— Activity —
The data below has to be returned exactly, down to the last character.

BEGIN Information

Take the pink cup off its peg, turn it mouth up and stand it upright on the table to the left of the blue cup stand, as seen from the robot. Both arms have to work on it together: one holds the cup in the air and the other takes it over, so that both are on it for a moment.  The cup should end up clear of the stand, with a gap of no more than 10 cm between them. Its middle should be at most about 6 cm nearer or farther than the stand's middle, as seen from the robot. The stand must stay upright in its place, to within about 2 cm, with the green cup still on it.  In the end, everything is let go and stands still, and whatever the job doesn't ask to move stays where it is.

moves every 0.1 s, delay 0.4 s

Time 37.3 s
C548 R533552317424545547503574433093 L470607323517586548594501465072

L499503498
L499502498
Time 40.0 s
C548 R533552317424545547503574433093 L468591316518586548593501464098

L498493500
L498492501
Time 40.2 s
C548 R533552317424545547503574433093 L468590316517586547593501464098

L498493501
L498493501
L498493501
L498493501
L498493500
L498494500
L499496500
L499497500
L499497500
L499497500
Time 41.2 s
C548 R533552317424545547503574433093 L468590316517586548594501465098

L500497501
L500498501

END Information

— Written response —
Take the pink cup off its peg, turn it mouth up and stand it upright on the table to the left of the blue cup stand, as seen from the robot. Both arms have to work on it together: one holds the cup in the air and the other takes it over, so that both are on it for a moment.  The cup should end up clear of the stand, with a gap of no more than 10 cm between them. Its middle should be at most about 6 cm nearer or farther than the stand's middle, as seen from the robot. The stand must stay upright in its place, to within about 2 cm, with the green cup still on it.  In the end, everything is let go and stands still, and whatever the job doesn't ask to move stays where it is.

moves every 0.1 s, delay 0.4 s

Time 37.3 s
C548 R533552317424545547503574433093 L470607323517586548594501465072

L499503498
L499502498
Time 40.0 s
C548 R533552317424545547503574433093 L468591316518586548593501464098

L498493500
L498492501
Time 40.2 s
C548 R533552317424545547503574433093 L468590316517586547593501464098

L498493501
L498493501
L498493501
L498493501
L498493500
L498494500
L499496500
L499497500
L499497500
L499497500
Time 41.2 s
C548 R533552317424545547503574433093 L468590316517586548594501465098

L500497501
L500498501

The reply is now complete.